Doctor of Philosophy (PhD)
Physics and Astronomy
The purpose of this dissertation is to investigate the nanoscale hardness of gallium arsenide thin films and the elastic-plastic behavior of gallium arsenide under an indenter. These investigations were carried out using molecular dynamics (MD) simulations. The simulations are based on interatomic potentials that accurately reproduce many properties of bulk GaAs. The MD simulations performed required scalable and efficient algorithms for implementation on large parallel computers. Nanoindentation simulations were performed using an ideal indenter that was held rigid during the simulation. To reduce the transient effects due to loading, the traversal of the indenter was interrupted periodically to allow the substrate to relax. Load-displacement curves were calculated and Vickers hardness and Young’s modulus were computed from the curves. The damage caused by the indenter was characterized in three ways. The material deposited on the surface was compared to bulk amorphous GaAs and found to be structually similar, indicating that the material underwent solid-state amorphization under the indenter. Analysis of energetic atoms beneath the surface suggested the presence of dislocation loops. A centrosymmetry method was applied to characterize these defects.
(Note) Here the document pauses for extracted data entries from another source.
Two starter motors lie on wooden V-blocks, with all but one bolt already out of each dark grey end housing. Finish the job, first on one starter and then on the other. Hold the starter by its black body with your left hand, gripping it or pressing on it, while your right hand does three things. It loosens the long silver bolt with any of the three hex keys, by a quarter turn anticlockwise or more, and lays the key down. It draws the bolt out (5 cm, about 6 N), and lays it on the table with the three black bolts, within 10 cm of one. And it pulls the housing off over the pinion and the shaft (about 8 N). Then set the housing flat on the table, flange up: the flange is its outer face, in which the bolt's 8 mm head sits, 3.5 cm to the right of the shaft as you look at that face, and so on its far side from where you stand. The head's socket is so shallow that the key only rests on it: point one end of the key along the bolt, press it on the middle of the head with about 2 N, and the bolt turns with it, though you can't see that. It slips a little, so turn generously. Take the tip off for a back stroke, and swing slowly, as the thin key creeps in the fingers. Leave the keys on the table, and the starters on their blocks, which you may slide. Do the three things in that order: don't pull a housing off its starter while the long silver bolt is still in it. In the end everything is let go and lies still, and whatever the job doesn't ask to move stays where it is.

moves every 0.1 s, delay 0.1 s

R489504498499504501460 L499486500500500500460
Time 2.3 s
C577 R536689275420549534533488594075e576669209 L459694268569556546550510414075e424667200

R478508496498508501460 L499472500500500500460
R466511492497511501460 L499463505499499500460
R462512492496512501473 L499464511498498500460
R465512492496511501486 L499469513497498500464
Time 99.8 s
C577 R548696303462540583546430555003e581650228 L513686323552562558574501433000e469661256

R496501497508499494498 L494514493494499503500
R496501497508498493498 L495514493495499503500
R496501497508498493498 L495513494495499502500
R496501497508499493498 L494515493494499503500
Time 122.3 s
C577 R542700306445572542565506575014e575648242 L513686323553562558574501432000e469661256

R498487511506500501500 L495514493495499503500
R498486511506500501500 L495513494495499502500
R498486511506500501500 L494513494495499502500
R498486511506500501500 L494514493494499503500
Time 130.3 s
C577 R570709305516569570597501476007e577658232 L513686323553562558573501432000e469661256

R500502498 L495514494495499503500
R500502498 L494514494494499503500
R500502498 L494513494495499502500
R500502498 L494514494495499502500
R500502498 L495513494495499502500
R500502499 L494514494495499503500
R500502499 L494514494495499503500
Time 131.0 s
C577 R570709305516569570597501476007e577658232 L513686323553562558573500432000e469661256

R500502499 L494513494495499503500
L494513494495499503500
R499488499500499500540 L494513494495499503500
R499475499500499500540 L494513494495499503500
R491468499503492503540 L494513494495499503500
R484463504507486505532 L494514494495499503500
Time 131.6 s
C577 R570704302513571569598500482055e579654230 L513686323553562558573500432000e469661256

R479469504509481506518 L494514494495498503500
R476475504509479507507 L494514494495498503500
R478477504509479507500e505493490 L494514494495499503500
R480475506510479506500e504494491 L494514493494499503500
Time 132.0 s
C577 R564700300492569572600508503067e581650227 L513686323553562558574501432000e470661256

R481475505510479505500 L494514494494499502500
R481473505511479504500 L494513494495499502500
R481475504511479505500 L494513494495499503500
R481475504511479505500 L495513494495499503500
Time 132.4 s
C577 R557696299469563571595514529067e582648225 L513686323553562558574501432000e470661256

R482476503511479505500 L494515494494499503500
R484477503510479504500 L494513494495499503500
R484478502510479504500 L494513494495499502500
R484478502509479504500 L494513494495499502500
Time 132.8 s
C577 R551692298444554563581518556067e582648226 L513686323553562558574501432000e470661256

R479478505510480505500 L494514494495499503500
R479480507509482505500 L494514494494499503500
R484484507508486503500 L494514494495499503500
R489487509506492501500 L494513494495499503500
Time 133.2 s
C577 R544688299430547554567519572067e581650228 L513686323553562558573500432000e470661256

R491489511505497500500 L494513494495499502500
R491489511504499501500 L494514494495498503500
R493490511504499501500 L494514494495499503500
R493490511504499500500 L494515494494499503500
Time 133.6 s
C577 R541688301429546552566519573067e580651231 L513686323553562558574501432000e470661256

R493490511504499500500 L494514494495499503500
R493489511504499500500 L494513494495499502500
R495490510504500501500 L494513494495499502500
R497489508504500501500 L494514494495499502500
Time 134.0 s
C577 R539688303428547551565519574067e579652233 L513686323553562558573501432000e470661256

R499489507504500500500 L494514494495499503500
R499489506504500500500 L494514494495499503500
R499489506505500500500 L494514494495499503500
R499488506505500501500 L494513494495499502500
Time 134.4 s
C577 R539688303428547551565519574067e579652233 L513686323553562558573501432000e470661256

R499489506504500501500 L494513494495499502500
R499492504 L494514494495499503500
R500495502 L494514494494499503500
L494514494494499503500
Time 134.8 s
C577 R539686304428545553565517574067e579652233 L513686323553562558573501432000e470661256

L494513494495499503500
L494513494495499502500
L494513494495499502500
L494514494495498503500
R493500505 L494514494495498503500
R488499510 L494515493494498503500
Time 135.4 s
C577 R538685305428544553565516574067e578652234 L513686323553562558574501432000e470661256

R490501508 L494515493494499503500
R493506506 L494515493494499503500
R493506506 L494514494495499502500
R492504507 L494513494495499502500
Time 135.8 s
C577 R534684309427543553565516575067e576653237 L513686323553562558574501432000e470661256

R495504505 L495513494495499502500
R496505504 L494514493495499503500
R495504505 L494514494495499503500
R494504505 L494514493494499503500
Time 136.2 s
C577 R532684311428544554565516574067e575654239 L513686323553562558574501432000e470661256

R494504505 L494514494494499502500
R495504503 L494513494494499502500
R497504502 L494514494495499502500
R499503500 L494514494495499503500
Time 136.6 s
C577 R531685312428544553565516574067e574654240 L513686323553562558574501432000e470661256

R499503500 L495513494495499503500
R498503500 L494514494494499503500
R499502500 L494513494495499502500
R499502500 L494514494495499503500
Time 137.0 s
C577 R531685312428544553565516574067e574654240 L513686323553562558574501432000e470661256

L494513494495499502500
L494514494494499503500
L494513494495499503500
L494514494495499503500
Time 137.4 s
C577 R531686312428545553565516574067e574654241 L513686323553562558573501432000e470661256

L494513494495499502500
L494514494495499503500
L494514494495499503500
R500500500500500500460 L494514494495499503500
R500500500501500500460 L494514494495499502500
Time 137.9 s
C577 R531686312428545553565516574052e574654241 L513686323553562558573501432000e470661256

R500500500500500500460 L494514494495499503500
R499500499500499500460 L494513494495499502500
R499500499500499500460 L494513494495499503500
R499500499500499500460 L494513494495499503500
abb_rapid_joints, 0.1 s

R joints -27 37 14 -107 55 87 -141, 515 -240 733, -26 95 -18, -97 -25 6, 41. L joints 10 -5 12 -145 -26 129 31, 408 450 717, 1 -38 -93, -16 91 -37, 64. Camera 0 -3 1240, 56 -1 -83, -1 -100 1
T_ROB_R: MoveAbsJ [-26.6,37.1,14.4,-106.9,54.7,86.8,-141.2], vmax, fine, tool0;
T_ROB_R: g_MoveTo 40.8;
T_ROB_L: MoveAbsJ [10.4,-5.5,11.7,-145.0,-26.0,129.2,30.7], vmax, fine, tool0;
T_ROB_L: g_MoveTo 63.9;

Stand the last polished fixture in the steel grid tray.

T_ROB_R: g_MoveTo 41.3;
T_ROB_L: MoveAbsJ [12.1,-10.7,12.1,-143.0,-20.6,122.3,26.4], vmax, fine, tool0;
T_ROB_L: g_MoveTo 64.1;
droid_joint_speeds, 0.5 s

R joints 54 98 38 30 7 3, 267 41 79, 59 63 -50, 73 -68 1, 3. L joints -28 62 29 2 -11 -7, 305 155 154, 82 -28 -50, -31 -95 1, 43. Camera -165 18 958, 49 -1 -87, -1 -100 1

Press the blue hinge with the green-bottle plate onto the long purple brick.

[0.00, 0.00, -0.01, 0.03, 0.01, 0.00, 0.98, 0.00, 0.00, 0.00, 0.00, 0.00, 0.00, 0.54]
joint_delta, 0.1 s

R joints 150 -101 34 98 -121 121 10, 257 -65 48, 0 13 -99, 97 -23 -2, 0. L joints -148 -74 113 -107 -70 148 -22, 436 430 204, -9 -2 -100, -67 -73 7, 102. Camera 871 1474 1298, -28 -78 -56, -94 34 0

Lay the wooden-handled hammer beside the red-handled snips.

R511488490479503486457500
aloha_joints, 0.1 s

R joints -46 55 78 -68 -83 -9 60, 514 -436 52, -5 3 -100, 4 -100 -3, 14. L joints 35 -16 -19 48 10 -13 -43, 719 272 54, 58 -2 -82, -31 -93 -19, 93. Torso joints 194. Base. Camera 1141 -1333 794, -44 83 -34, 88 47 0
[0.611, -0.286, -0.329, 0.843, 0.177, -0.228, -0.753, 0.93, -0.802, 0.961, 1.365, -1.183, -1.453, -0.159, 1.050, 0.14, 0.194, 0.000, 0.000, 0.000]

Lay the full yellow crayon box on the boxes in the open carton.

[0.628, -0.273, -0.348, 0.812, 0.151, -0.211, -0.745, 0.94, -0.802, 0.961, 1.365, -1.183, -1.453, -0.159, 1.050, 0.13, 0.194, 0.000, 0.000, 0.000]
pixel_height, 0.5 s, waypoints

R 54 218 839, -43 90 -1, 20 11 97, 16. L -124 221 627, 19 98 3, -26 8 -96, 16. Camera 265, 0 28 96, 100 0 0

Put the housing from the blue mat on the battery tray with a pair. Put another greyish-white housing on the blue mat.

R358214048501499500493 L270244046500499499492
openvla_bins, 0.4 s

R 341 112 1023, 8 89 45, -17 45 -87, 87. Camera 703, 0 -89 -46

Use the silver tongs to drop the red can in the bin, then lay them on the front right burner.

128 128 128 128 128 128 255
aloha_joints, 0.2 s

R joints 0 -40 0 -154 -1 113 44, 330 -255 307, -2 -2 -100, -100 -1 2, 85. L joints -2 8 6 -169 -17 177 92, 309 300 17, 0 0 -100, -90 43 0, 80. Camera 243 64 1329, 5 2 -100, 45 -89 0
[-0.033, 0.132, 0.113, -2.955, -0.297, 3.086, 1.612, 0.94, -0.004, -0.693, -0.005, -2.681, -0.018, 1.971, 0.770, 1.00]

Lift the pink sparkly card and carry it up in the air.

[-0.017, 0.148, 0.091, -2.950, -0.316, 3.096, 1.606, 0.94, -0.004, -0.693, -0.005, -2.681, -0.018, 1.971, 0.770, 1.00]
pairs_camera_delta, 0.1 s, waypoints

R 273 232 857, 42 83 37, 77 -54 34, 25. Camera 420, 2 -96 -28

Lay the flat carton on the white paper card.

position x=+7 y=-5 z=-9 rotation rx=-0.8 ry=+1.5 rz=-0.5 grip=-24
It was found that the method used did not perform adequately in the presence of amorphized material. Pressure distributions were calculated and atomic configurations were plotted to determine if subsurface microcracking due to the indentation was present. No indication of microcracking or pore formation was found. Adhesion between the tip and substrate was also studied. The effect of the tip-surface attraction was studied for a modified Vickers indenter with a small flat surface instead of an atomically sharp tip. For indentations less than the yield point in GaAs, the bond formation between the tip and the surface led to nonelastic deformation of the surface layer, while the layers undeneath the surface behaved in a purely elastic fashion. Through a series of small indenter traversals, the yield point of GaAs was determined to be 0.6 µN.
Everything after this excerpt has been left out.